Frequently Asked Questions
How much does it cost to set up a GRAT or dynasty trust?
These structures require an experienced estate planning attorney and typically cost $5,000 to $20,000 or more in legal fees depending on complexity. Ongoing administration, including trustee fees, accounting, and tax filings, adds recurring cost. The economics only make sense for estates large enough that the tax savings significantly exceed the setup and administration costs. A general rule of thumb: advanced trust strategies become cost-effective when the estate tax exposure being addressed is at least ten times the cost of implementation.
What happens to a GRAT if the grantor dies during the term?
If the grantor dies before the GRAT term ends, the assets in the trust are pulled back into the taxable estate as if the GRAT had never been created. The estate is in no worse position than if it had done nothing, but the planning opportunity is lost. This mortality risk is why GRATs are typically structured with short terms (two to three years) and why planners sometimes use rolling GRATs to spread the risk across multiple short-term trusts rather than one long one.
Can these strategies still work after the TCJA exemption sunsets?
Yes, but the urgency changes.
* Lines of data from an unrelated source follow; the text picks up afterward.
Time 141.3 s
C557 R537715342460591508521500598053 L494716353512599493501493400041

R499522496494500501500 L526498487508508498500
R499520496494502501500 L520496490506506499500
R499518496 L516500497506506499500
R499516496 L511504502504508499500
If the estate tax exemption drops from $13.61 million to approximately $7 million per person, the population of estates with federal estate tax exposure grows significantly. The strategies described here become more valuable, not less, in that environment. The window to use the current high exemption through completed gifts before the sunset is what is driving activity now. Gifts made using the current exemption are not clawed back if the exemption later decreases, according to IRS regulations issued in 2019.
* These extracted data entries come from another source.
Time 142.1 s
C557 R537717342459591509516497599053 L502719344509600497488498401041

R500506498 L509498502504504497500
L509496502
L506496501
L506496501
Do these trusts work in every state?
The federal tax treatment of GRATs, ILITs, and similar structures is governed by federal law and applies uniformly across states. State income tax treatment varies: some states tax grantor trusts differently from federal treatment. The siting of dynasty trusts matters significantly because state law governs trust duration and some states are much more favorable than others. South Dakota, Delaware, Nevada, and Alaska are the most commonly used states for dynasty trusts because of their favorable perpetuities laws, directed trust statutes, and lack of state income tax on trust income in some cases.
What is the difference between a dynasty trust and a generation-skipping trust?
A generation-skipping trust (GST trust) is any trust that skips a generation for tax purposes, using the grantor's GST exemption to avoid the generation-skipping transfer tax. A dynasty trust is a specific type of GST trust designed to last for many generations, potentially in perpetuity, by taking advantage of favorable state laws on trust duration. All dynasty trusts are GST trusts, but not all GST trusts are dynasty trusts. A GST trust might skip one generation and terminate; a dynasty trust is designed to keep assets in trust indefinitely across as many generations as state law allows.